[PATCH RFC POC] pidfd: make ptrace and pidfd work together

From: Nick Alcock
Date: Fri Jun 11 2021 - 08:09:34 EST


These changes are a proof-of-concept to show how pidfd might be usable
to determine when a waitpid on a ptraced process would yield a response
without blocking. This can be useful if you want a 'ptrace helper'
thread (or process) that accepts messages regarding what ptrace work
needs doing and also ptrace-monitors other processes to do that work.
It is obviously best to do the interprocess messaging part via a file
descriptor, but that means you have to poll() it, and if you're stuck in
poll() you can't wake up in time when one of your ptrace-monitored
processes needs attention, since waitpid does not yield an fd. This
situation is tailor-made for pidfds!

Up until now I've handled this with a really rather ugly hack on the old
(long-rejected) waitfd, see
e.g. https://github.com/oracle/dtrace-linux-kernel/commit/81e92377b8e2f89fc0cde898738321dd869f21d2.
This commit is nasty in all sorts of ways and pidfds would be better in
every respect were it not that right now pidfds don't wake up pollers in
response to ptrace-induced waits.[1]

This patch fixes it! But... it's not good enough, because fixing it by
just lifting those restrictions breaks pidfd's interface contract in two
ways: of necessity it causes poll() to wake up if a ptraced child is
ready to respond, which might confuse existing users that use ptrace with
unexpected wakeups, but also ptrace's signalling is thread-directed, and
relates to single threads, so we must lift the restriction that pidfds
can only be used on thread-group leaders.

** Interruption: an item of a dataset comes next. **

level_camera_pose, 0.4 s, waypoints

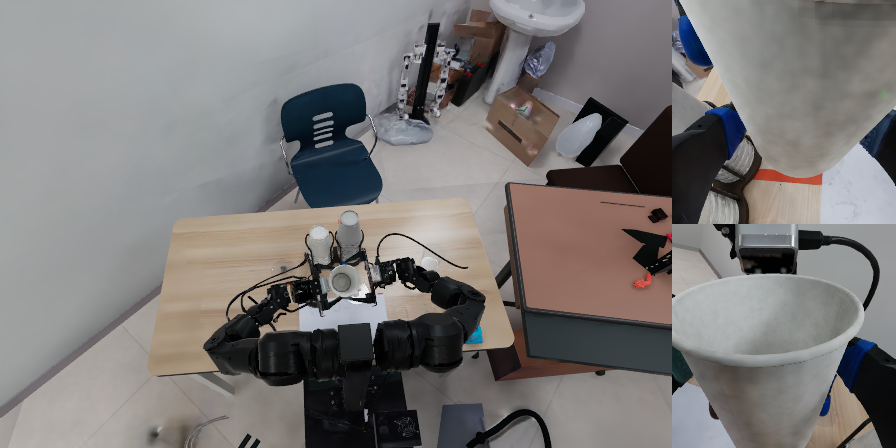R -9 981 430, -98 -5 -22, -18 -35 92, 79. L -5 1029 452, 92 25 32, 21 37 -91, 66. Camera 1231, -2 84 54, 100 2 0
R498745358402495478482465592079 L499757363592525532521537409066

I don't know why this restriction was imposed, so I don't know what
ramifications lifting it might have. So both are best placed under pidfd
flags to make sure that pidfd users only get this behaviour if they want
it, perhaps named PIDFD_THREADS and PIDFD_PTRACE: to avoid possible
problems with non-ptrace-directed pthread usage, perhaps PIDFD_THREADS
should currently only be allowed in conjunction with PIDFD_PTRACE.
But... PIDFD_PTRACE needs to take effect after pidfd_create, at poll time
(in order to invoke do_notify_pidfd only when the flag is passed), but
I can see nowhere obvious to stash this flag -- and I'm not even sure this
approach makes sense. So this certainly needs fixing and this patch must
for now just stand as evidence that having waitfds wake up ptraced waiters
is *really easy*. I'd be very happy if you could suggest any way to get
flags from waitfd_open down into poll, so this could turn into something
that doesn't break the interface contract and is actually useful to other
people...

A trivial testcase (with a trivial singlethreaded child, and no
messaging layer) is provided so you can see the sort of thing I'm trying
to make work.

[1] It is also true that pidfds integrate with *waitid()*, not
waitpid(), and waitid() cannot be used to interact with ptrace --
but that's OK, because you can use a pidfd awakening from poll as
proof that waitpid() would return with ptraced info if called, and
then call waitpid() on the PID directly, without going via the
pidfd. This is not ideal, since it would be nice to be able to use
waitid with P_PIDFD to get the info directly without also needing
the associated process ID, but as long as waitid() masks out and
throws away information returned by waitpid() for ptraced waits, it
is the best we can do. This is implied by the ptrace manpage, which
never mentions waitid, because only waitpid works.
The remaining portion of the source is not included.